I would like to search some function $f(x)$ "greedily" for a certain condition. Assume the condition $c = f(x_1)$ returned by this function is currently false and I can increase the input $x$ to the function until the function indicates that the condition is true. Let us assume the function is monotonic in the sense that once the condition becomes true, it will not become false again for any higher value of $x$.
I imagine finding (approximately) the critical point $x_\mathrm c$ where the condition becomes true in the following way:
- Calculate the function output $c = f(x_n)$ for exponentially increasing values of $x_n$: $x_n = x_1 + a^n,\ n=1,2,\ldots$ until $c$ becomes true.

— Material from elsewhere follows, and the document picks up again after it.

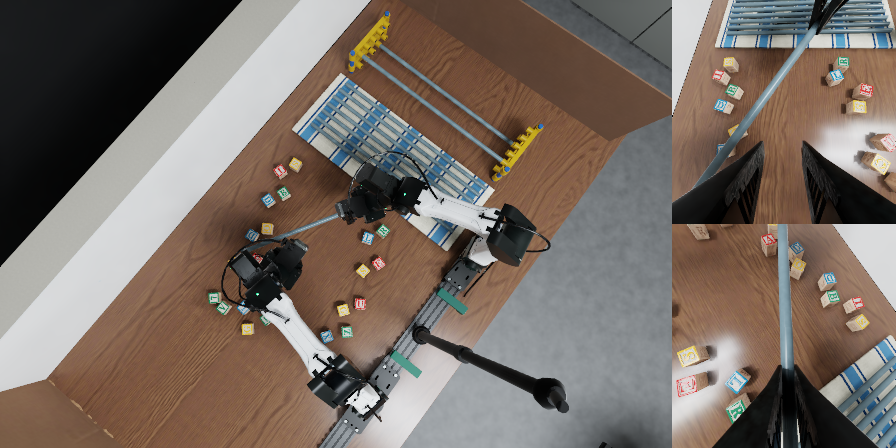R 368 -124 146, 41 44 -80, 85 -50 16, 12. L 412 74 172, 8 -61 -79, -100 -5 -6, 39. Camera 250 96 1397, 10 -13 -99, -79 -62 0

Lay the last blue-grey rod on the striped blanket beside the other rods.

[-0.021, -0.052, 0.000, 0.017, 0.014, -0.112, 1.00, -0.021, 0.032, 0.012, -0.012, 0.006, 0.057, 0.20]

- When $c$ becomes true for $n = n_\mathrm c$, start searching the interval between $n_\mathrm c - 1$ and $n_\mathrm c$ by using bisection until the desired precision is reached.

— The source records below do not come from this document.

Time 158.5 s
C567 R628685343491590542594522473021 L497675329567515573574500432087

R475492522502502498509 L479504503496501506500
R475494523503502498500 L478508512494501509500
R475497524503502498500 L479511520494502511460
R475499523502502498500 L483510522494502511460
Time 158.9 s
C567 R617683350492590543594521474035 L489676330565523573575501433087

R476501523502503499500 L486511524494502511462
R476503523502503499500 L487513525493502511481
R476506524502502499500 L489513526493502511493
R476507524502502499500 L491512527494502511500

My rationale behind this is to quickly get to the point where I know an interval that $x_\mathrm c$ is contained in and then use bisection to narrow that interval becomes this seems like a fast solution.
If this is not a known algorithm, it's probably because it is stupid in some way. If so, please help me understand why.
It is not stupid. It is one of the basic line search methods that is called Bisection method, simple, but not the fastest to converge. Often in optimization one has to find the minimum of $F$, but many methods are actually searching for a stationary point, that is for a solution to $F'=0$. In your case, the equation $g(x)=f(x)-c=0$ can be interpreted as $F'=0$ for some other function, that you a trying to minimize. As the function $g(x)$ is very nice (monotonic), most line searches are going to work very well. You can try alternatively, Newton's method (may converge much faster), or quasi-Newton's method (if $f'$ is not available) or the parabolic interpolation method etc. The first step you described is known as the initial bracketing of the minimum.